Тогда, в дождь
Шрифт:
— Нету, — сокрушенно, со вздохом проговорила она, будто что-то припомнила.
— Кого, Мета?
Я сам поразился тому, что назвал ее по имени, но выяснилось, что это вовсе не трудно.
— Кого здесь нет, а, Мета? — переспросил я, словно мы с ней запросто беседуем каждый день. — Кого?
— Бержиниса! Нету, и все.
— Бержиниса? Ты искала Бержиниса?
— Да, — она глянула на меня слегка растерянно. — Он пошел в театр. Ничего не поделаешь, у него сегодня выходной. Но вообще-то, мне кажется, что у него, у Бержиниса, этих выходных больше, чем у Грикштаса… У Йонялиса мягкое сердце… Метранпаж не заглядывал?
— Этакий кочан?
— Добилас, — Мета широко улыбнулась, но тут же, глянув на простертого Грикштаса, погасила улыбку; и она тоже назвала меня по имени: — Метранпаж Добилас, Ауримас. Он ждет передовой статьи. Газета без передовицы — что корабль без парусов.
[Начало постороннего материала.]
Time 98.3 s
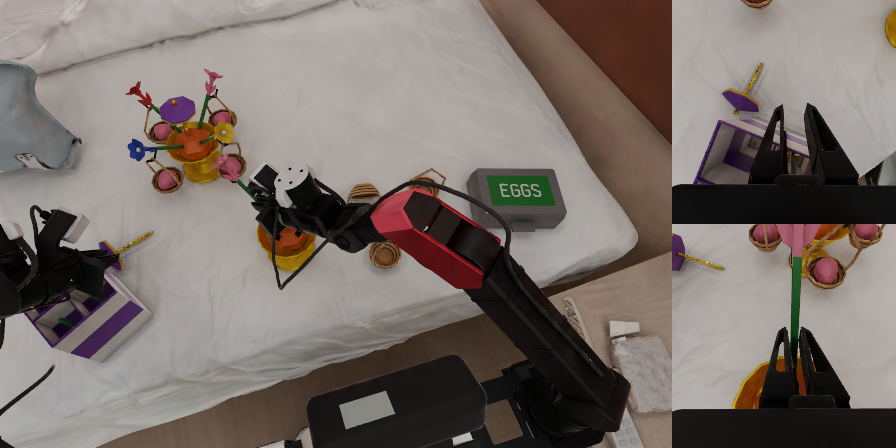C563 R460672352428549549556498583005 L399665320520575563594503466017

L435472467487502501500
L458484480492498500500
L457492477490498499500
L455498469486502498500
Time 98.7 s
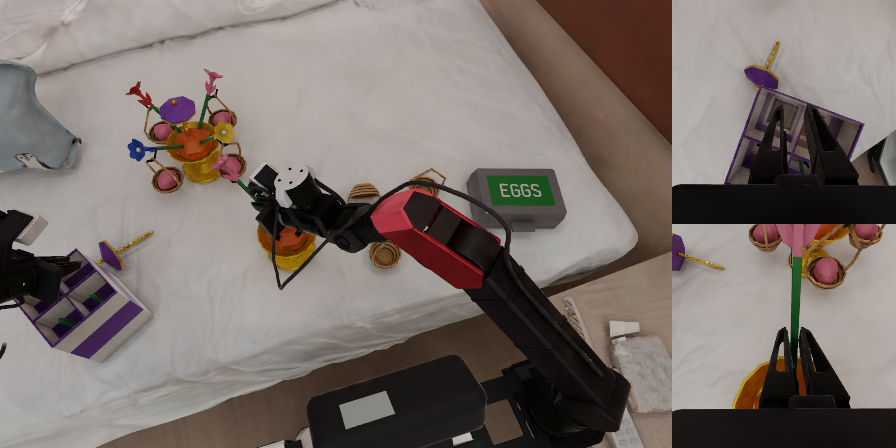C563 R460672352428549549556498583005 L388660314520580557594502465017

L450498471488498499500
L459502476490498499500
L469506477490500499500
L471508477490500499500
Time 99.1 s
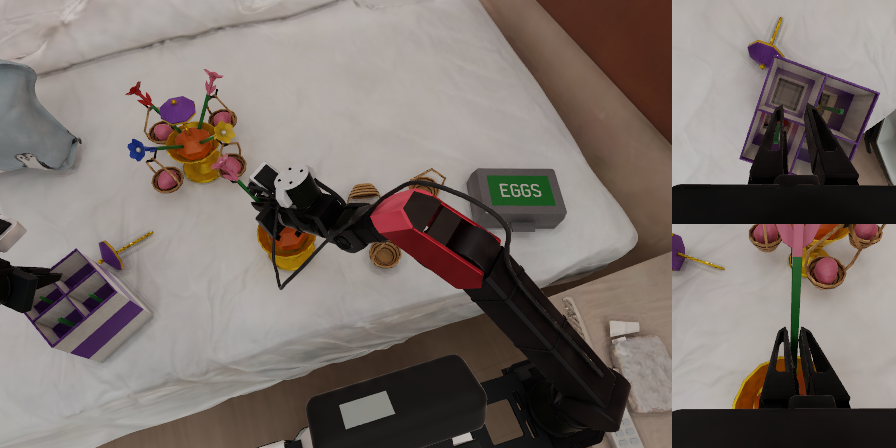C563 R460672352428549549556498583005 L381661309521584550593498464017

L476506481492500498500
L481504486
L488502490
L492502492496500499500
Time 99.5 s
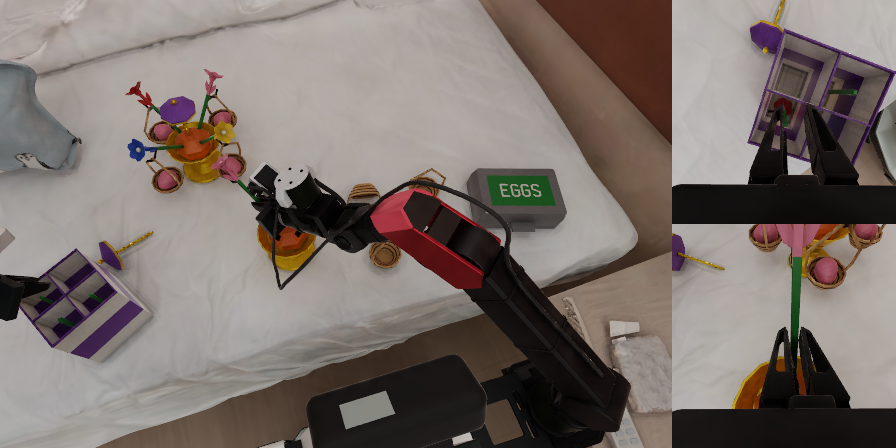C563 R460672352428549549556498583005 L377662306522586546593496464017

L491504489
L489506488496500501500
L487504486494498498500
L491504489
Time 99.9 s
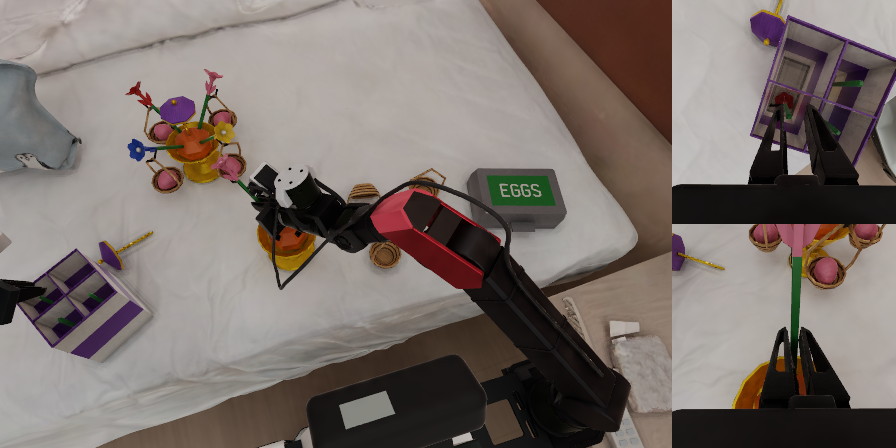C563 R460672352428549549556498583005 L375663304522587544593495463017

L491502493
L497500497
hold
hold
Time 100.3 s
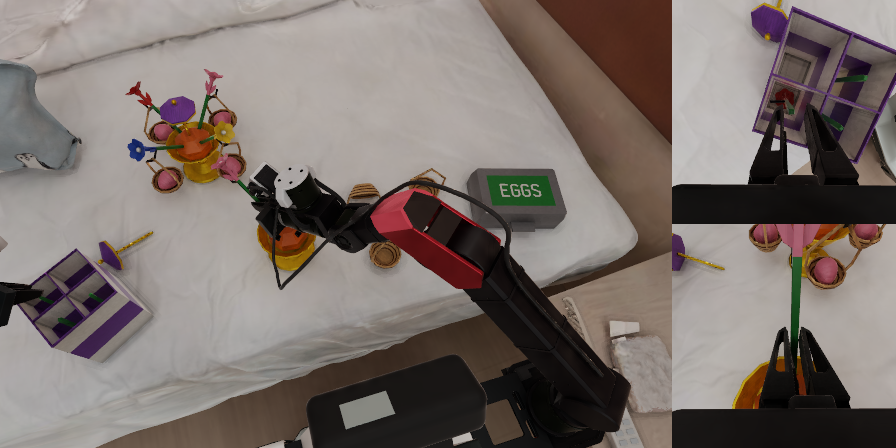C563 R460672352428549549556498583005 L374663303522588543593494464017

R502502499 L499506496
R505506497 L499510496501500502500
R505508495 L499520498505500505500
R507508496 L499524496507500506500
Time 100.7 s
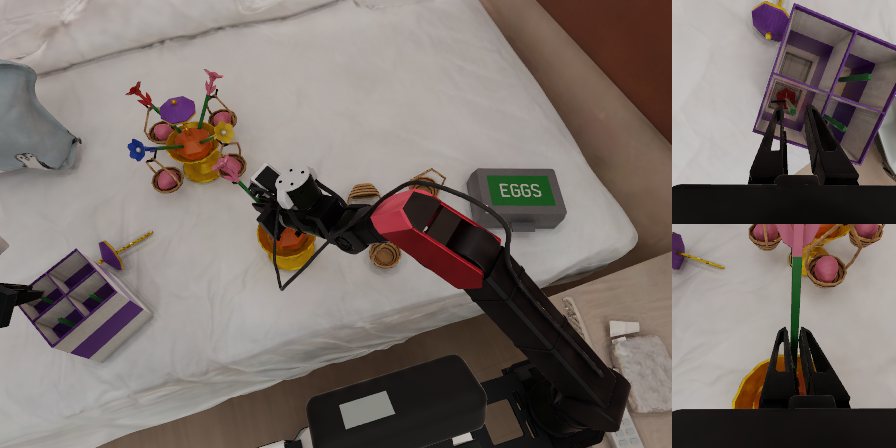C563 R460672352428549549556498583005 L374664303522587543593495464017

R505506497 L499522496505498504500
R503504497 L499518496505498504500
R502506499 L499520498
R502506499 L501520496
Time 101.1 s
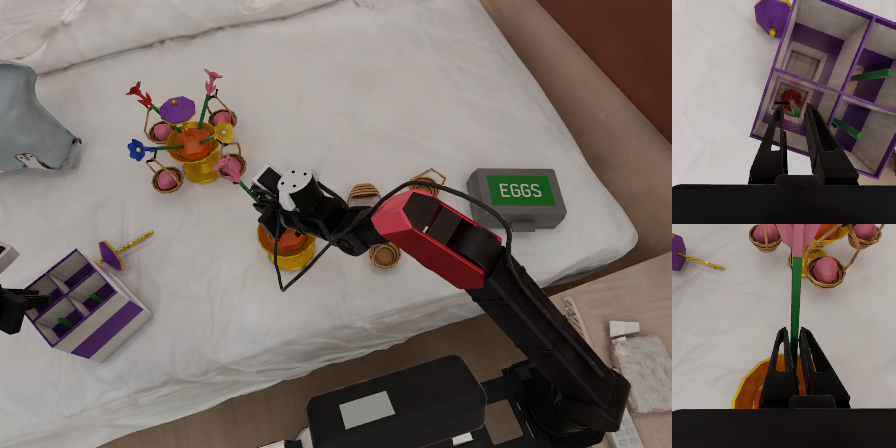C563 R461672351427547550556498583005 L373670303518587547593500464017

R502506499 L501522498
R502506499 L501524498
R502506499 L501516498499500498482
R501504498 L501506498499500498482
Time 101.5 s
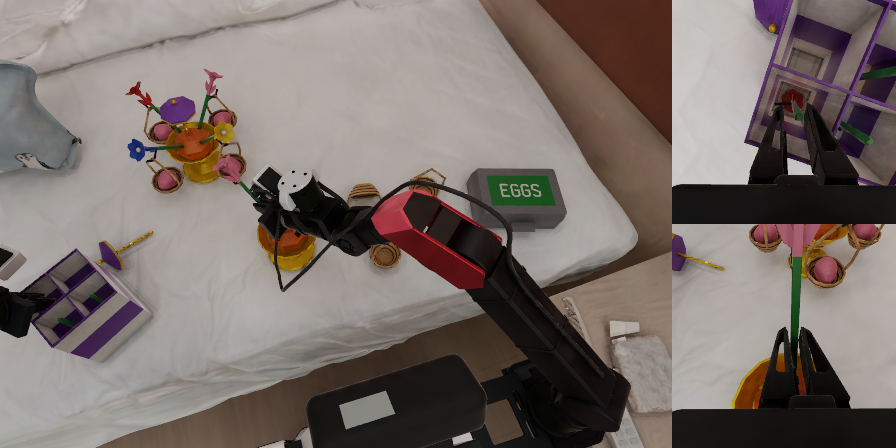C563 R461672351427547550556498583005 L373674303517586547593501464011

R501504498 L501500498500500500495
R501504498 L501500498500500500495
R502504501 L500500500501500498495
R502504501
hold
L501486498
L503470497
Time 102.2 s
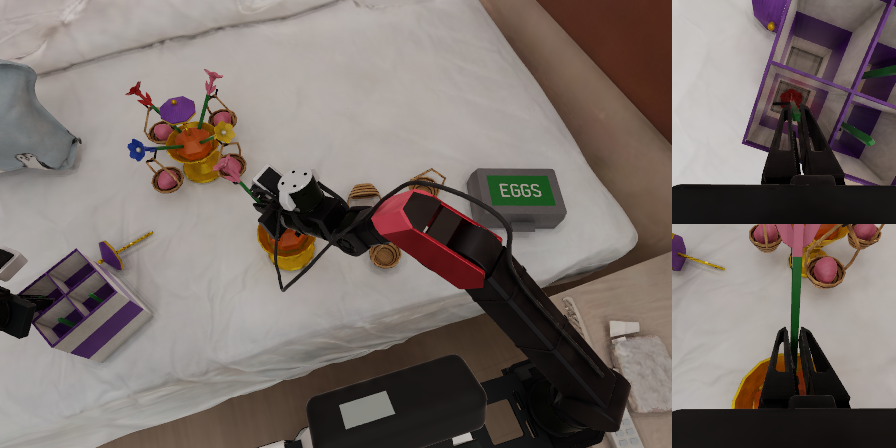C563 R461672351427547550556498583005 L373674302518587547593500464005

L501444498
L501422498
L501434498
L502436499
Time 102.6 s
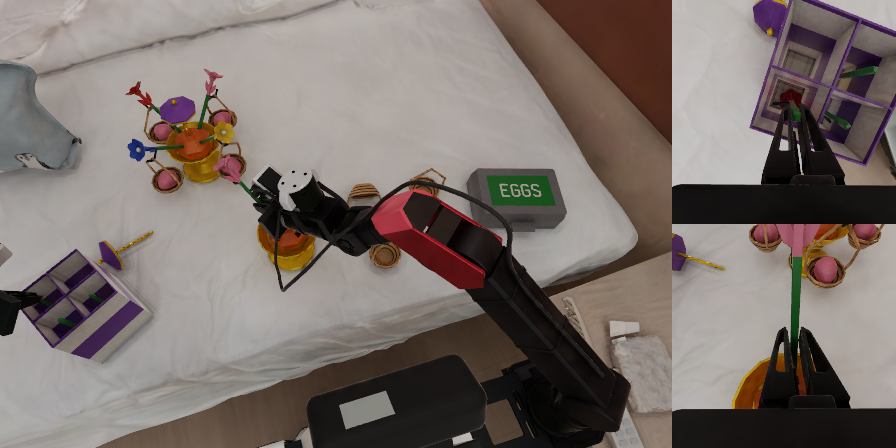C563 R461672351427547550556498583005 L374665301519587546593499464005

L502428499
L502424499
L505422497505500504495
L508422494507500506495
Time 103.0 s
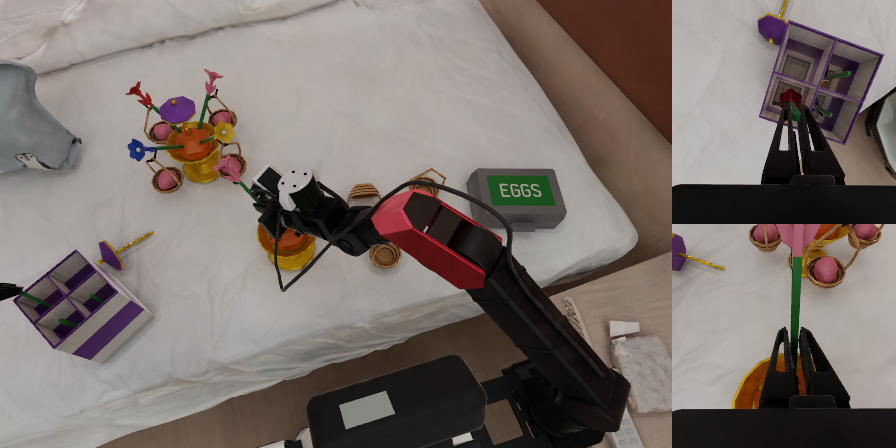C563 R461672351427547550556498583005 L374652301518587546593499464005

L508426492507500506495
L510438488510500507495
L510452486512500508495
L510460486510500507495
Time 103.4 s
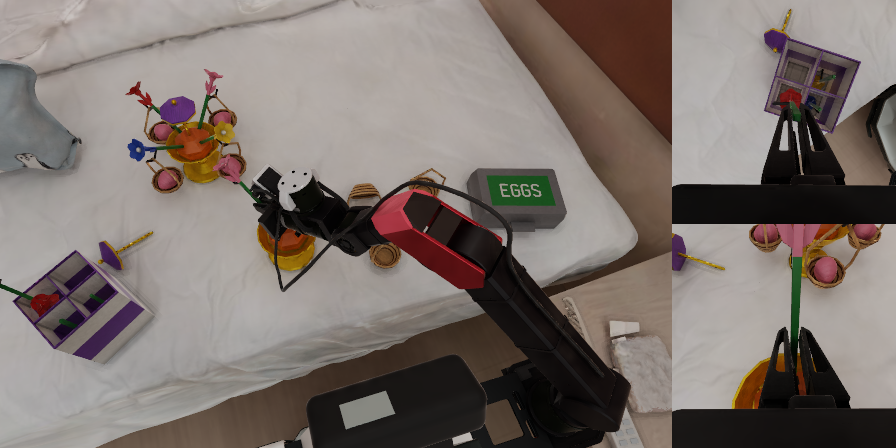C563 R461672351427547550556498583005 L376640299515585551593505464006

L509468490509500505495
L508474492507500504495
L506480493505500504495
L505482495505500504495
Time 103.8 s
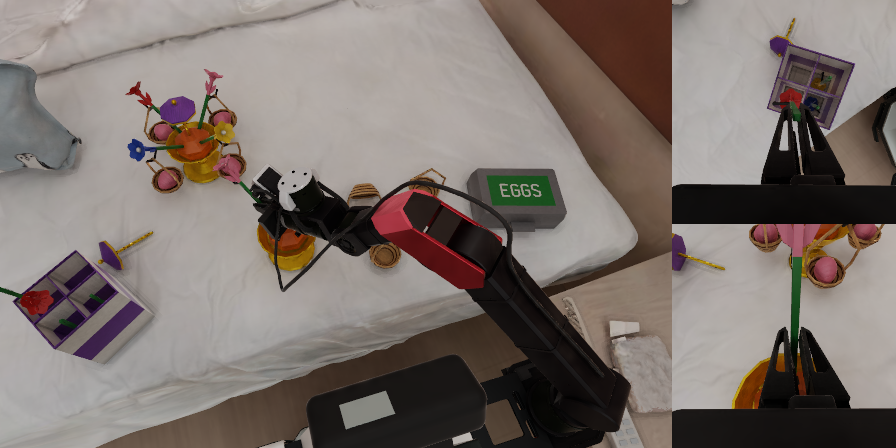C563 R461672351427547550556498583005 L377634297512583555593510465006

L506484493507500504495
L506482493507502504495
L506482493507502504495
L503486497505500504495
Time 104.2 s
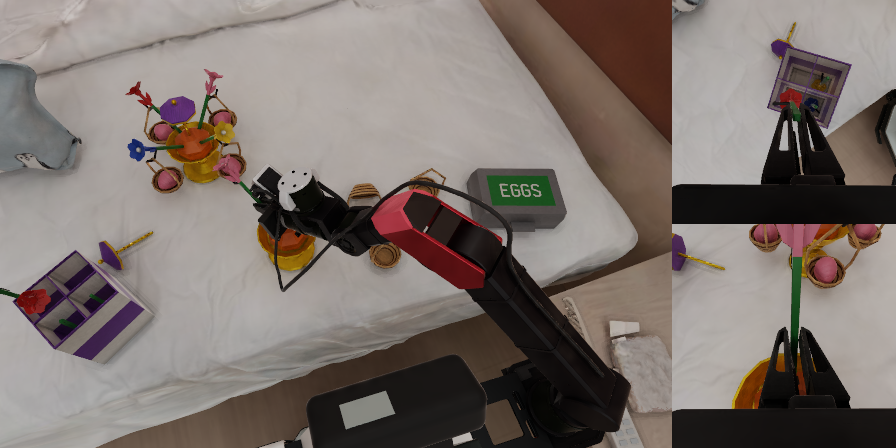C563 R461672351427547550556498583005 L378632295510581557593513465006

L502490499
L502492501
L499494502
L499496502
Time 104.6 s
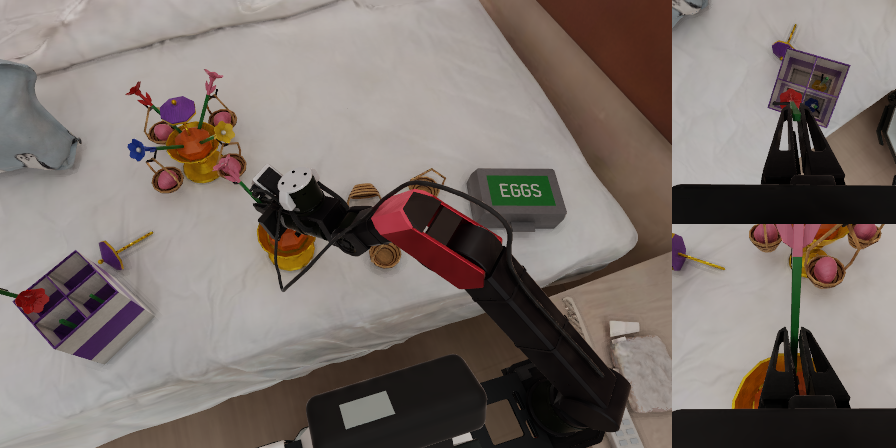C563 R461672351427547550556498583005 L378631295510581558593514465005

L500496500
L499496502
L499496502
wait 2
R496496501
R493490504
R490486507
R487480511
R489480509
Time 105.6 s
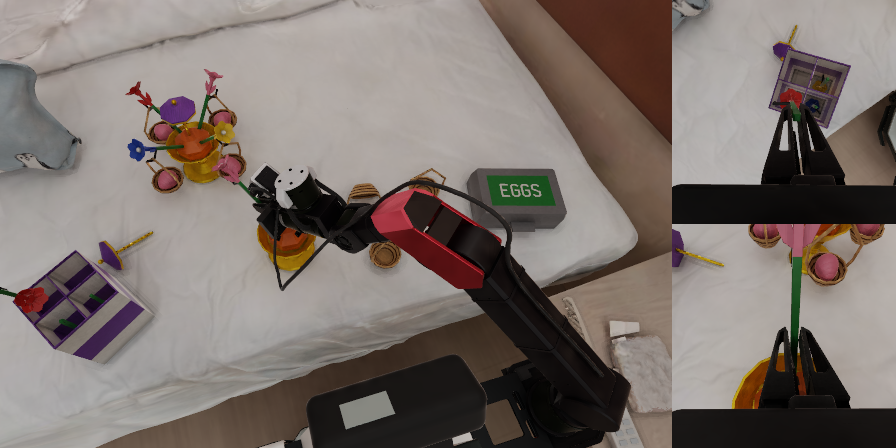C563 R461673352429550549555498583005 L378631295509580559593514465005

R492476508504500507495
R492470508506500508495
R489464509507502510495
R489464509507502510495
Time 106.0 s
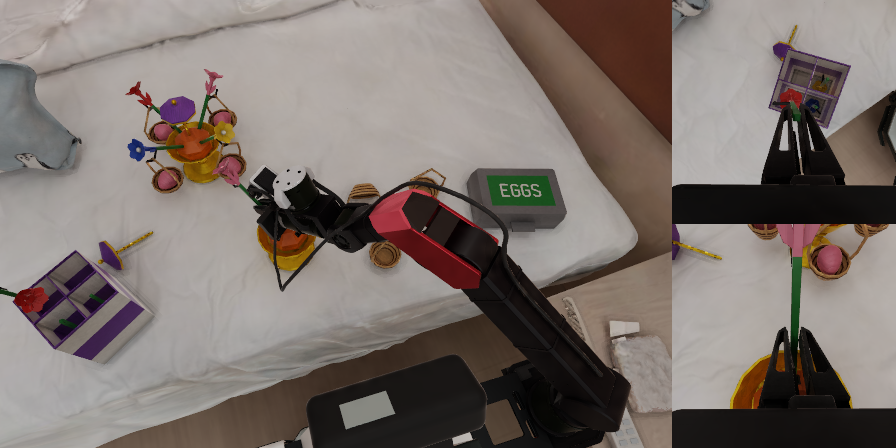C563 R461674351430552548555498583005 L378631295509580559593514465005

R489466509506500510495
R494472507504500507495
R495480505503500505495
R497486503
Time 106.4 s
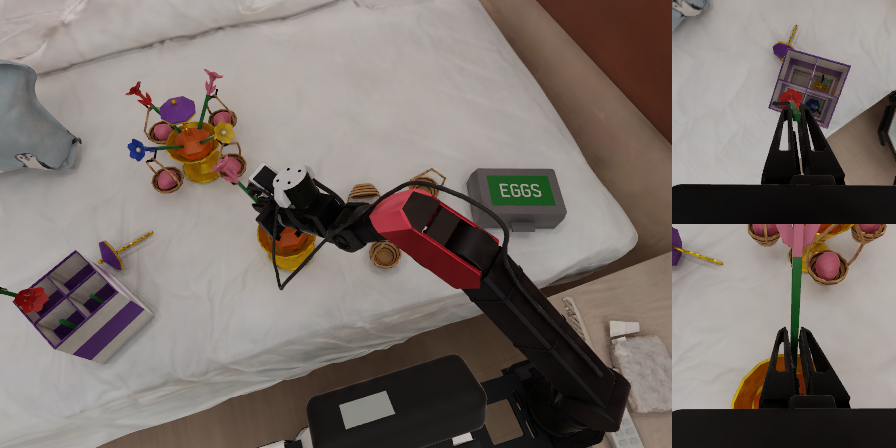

Аурис, Аурис, Аурис — отдавалось у меня в ушах — где-то совсем далеко: куда ты бежишь, Аурис, пойдем все вместе; телега без коня: больше не знаю, с чем сравнить; Мета, Мета, Мета, — отозвалось что-то у меня внутри, какой-то призыв, загудело набатом, зазвенело, как тронутая пальцем струна — Мета; и, не сознавая отчего и к чему, я невольно заулыбался — этому отзвуку или зову. Невольно и очень скоро перестал — в мгновение ока, сразу же сообразив, что это ребячество, да и бестактность, грубость по отношению к Грикштасу — скалить зубы, когда… И Мета не могла этого одобрить, нет, подумал я, видя, как она опять склонилась над Грикштасом и пристально глянула на него, потом белыми пальцами осторожно коснулась его руки.
— Йонис, Бержиниса нет, — проговорила она.
Лежащий приподнял руку, будто собирался опереться о диван; глотнул раскрытым ртом воздух; я понял, что он все слышал.
— Та-ам… — простонал он сквозь стиснутые зубы; его веки мелко задрожали. — Та-ам… — он показал на стол.
Вот оно что! — я бросил взгляд на Мету (она не смотрела в мою сторону), да ведь там…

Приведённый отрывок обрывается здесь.